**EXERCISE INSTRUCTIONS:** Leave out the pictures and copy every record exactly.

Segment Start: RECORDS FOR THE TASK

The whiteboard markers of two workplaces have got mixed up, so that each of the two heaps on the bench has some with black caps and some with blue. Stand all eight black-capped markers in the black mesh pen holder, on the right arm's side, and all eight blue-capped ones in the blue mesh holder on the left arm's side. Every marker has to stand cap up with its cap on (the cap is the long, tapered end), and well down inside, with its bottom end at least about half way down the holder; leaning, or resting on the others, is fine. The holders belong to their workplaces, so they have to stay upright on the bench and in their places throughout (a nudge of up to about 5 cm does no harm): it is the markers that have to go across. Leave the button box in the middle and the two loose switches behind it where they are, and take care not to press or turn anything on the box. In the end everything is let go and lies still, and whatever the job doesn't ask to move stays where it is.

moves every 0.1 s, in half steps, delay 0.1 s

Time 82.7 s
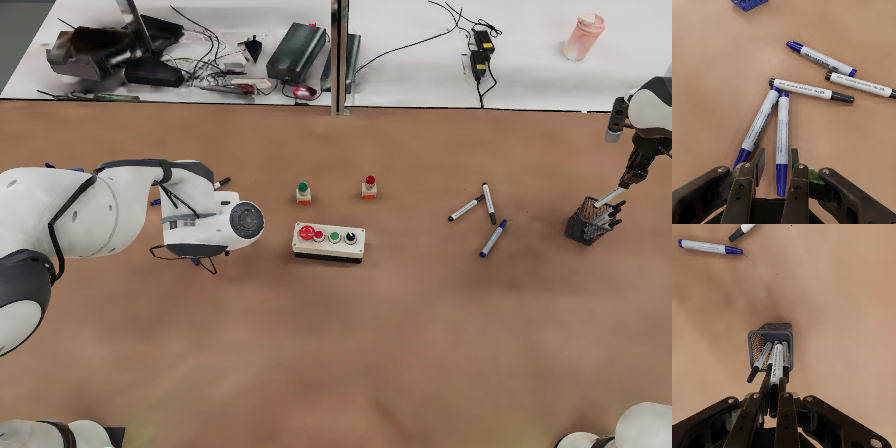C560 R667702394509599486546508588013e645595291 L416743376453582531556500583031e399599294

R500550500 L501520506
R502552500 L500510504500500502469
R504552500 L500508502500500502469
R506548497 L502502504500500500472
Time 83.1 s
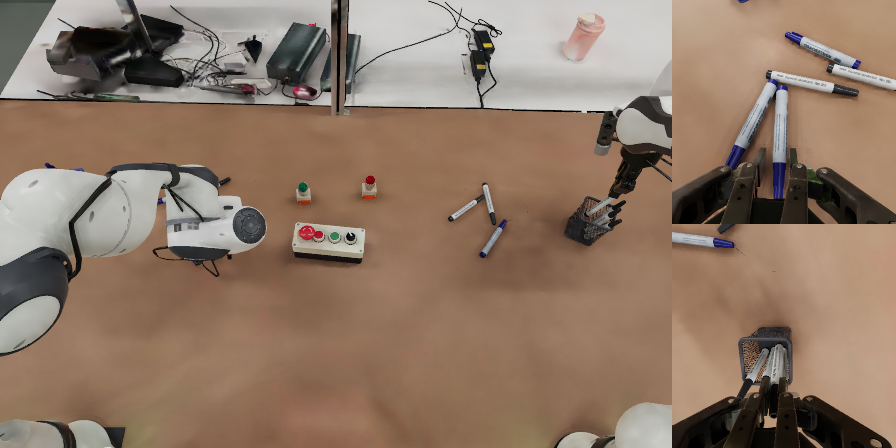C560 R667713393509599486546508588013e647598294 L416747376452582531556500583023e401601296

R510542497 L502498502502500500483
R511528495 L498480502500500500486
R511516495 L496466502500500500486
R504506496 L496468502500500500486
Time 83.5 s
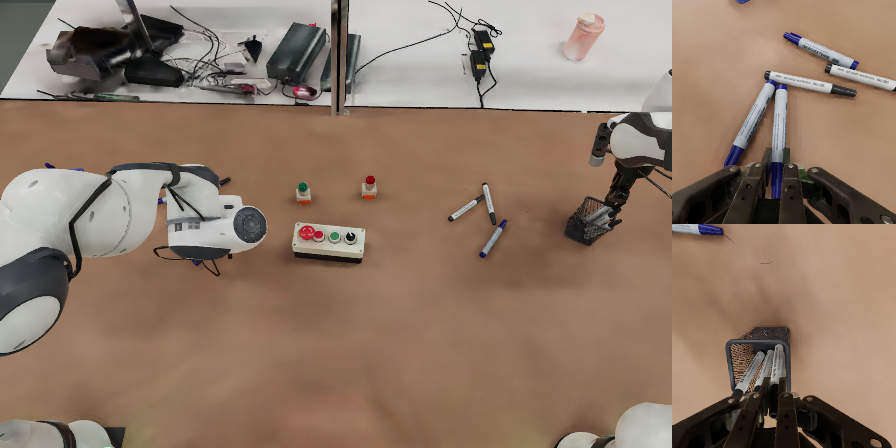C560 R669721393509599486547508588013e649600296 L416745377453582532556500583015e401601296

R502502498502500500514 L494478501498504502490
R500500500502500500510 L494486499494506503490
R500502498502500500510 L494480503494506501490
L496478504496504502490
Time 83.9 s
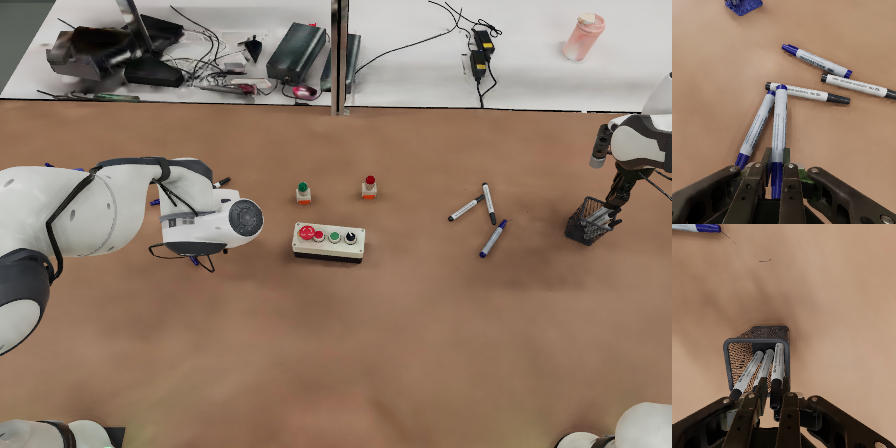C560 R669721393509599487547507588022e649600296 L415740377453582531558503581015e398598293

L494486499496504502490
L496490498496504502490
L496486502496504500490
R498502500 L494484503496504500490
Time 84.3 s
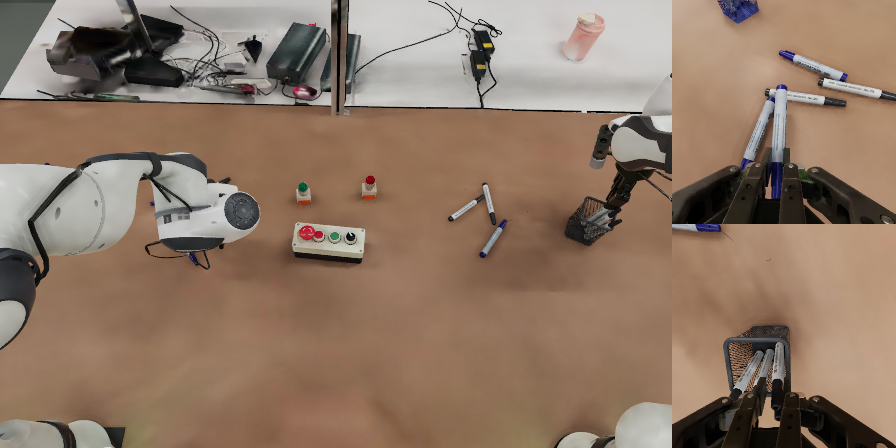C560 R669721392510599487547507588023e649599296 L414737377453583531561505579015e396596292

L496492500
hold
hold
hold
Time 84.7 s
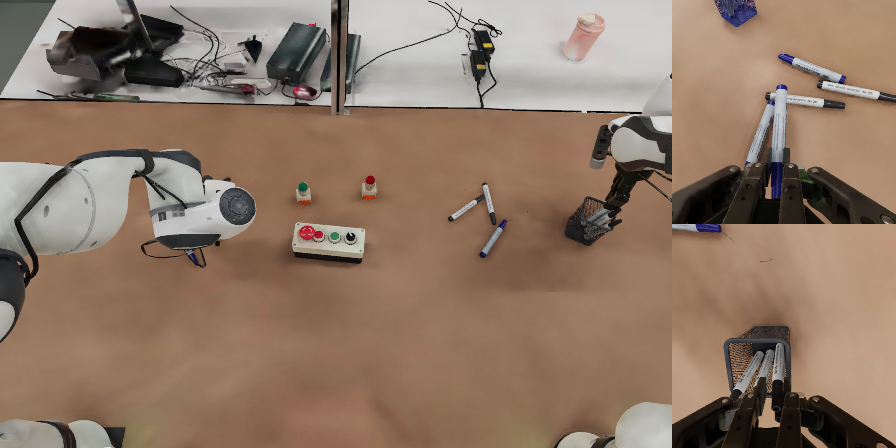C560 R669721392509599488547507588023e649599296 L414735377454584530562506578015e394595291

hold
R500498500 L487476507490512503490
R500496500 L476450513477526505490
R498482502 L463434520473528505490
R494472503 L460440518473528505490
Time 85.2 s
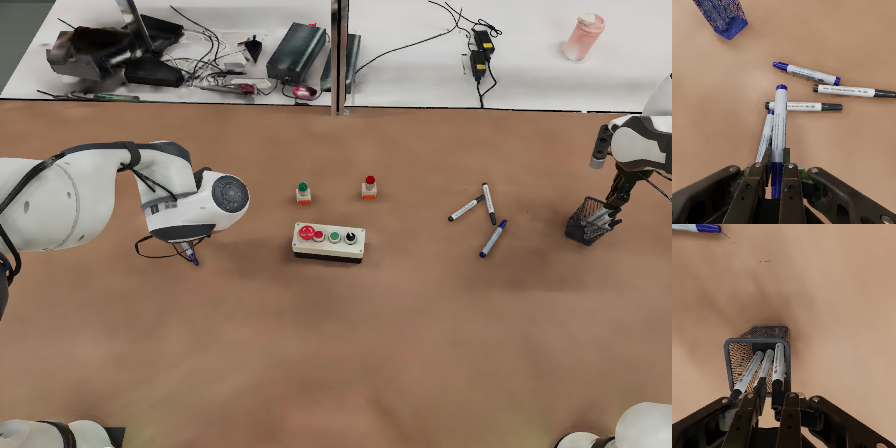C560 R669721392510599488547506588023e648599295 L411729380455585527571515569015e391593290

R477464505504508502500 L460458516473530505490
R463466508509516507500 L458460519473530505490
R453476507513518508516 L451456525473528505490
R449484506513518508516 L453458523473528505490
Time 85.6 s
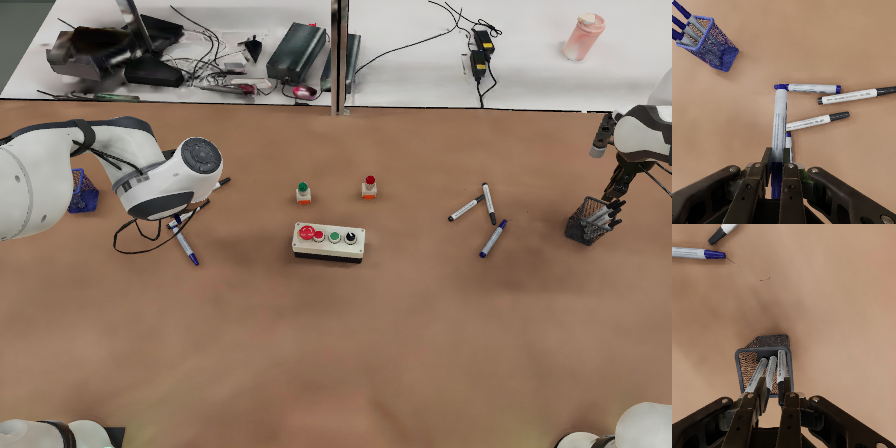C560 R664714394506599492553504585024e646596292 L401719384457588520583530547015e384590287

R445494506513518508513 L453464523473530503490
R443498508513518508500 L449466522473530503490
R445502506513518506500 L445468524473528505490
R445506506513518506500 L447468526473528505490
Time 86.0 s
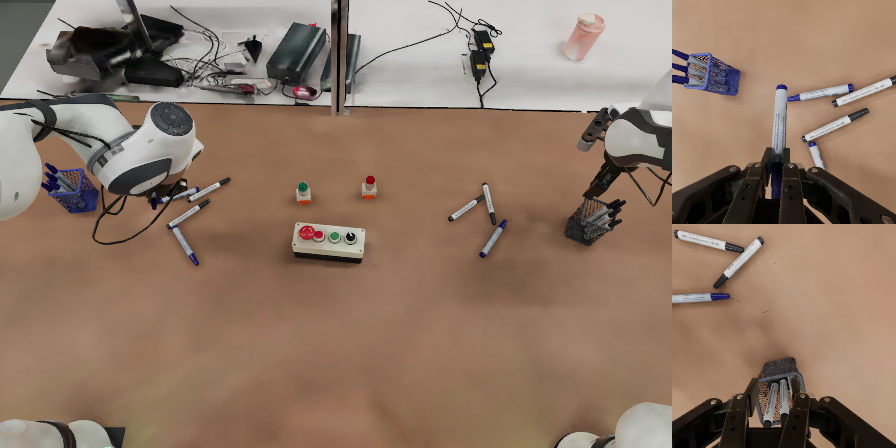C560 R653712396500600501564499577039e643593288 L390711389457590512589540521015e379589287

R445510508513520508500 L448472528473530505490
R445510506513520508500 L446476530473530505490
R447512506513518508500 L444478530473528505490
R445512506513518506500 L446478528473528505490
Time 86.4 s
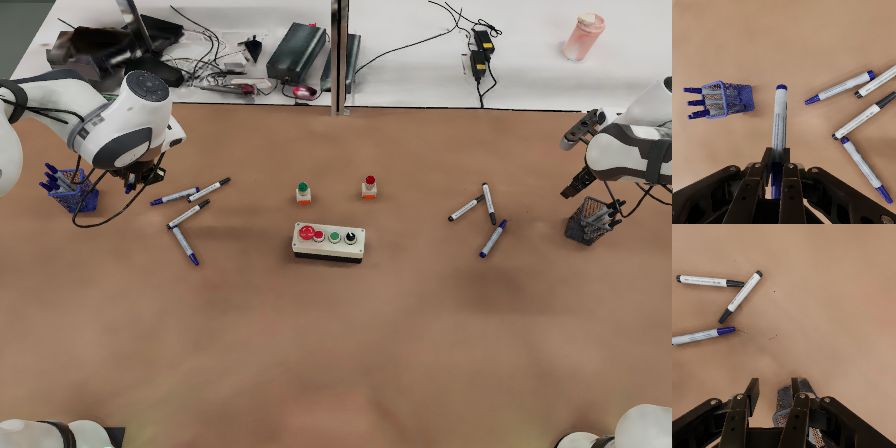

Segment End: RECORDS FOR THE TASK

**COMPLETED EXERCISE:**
The whiteboard markers of two workplaces have got mixed up, so that each of the two heaps on the bench has some with black caps and some with blue. Stand all eight black-capped markers in the black mesh pen holder, on the right arm's side, and all eight blue-capped ones in the blue mesh holder on the left arm's side. Every marker has to stand cap up with its cap on (the cap is the long, tapered end), and well down inside, with its bottom end at least about half way down the holder; leaning, or resting on the others, is fine. The holders belong to their workplaces, so they have to stay upright on the bench and in their places throughout (a nudge of up to about 5 cm does no harm): it is the markers that have to go across. Leave the button box in the middle and the two loose switches behind it where they are, and take care not to press or turn anything on the box. In the end everything is let go and lies still, and whatever the job doesn't ask to move stays where it is.

moves every 0.1 s, in half steps, delay 0.1 s

Time 82.7 s
C560 R667702394509599486546508588013e645595291 L416743376453582531556500583031e399599294

R500550500 L501520506
R502552500 L500510504500500502469
R504552500 L500508502500500502469
R506548497 L502502504500500500472
Time 83.1 s
C560 R667713393509599486546508588013e647598294 L416747376452582531556500583023e401601296

R510542497 L502498502502500500483
R511528495 L498480502500500500486
R511516495 L496466502500500500486
R504506496 L496468502500500500486
Time 83.5 s
C560 R669721393509599486547508588013e649600296 L416745377453582532556500583015e401601296

R502502498502500500514 L494478501498504502490
R500500500502500500510 L494486499494506503490
R500502498502500500510 L494480503494506501490
L496478504496504502490
Time 83.9 s
C560 R669721393509599487547507588022e649600296 L415740377453582531558503581015e398598293

L494486499496504502490
L496490498496504502490
L496486502496504500490
R498502500 L494484503496504500490
Time 84.3 s
C560 R669721392510599487547507588023e649599296 L414737377453583531561505579015e396596292

L496492500
hold
hold
hold
Time 84.7 s
C560 R669721392509599488547507588023e649599296 L414735377454584530562506578015e394595291

hold
R500498500 L487476507490512503490
R500496500 L476450513477526505490
R498482502 L463434520473528505490
R494472503 L460440518473528505490
Time 85.2 s
C560 R669721392510599488547506588023e648599295 L411729380455585527571515569015e391593290

R477464505504508502500 L460458516473530505490
R463466508509516507500 L458460519473530505490
R453476507513518508516 L451456525473528505490
R449484506513518508516 L453458523473528505490
Time 85.6 s
C560 R664714394506599492553504585024e646596292 L401719384457588520583530547015e384590287

R445494506513518508513 L453464523473530503490
R443498508513518508500 L449466522473530503490
R445502506513518506500 L445468524473528505490
R445506506513518506500 L447468526473528505490
Time 86.0 s
C560 R653712396500600501564499577039e643593288 L390711389457590512589540521015e379589287

R445510508513520508500 L448472528473530505490
R445510506513520508500 L446476530473530505490
R447512506513518508500 L444478530473528505490
R445512506513518506500 L446478528473528505490
Time 86.4 s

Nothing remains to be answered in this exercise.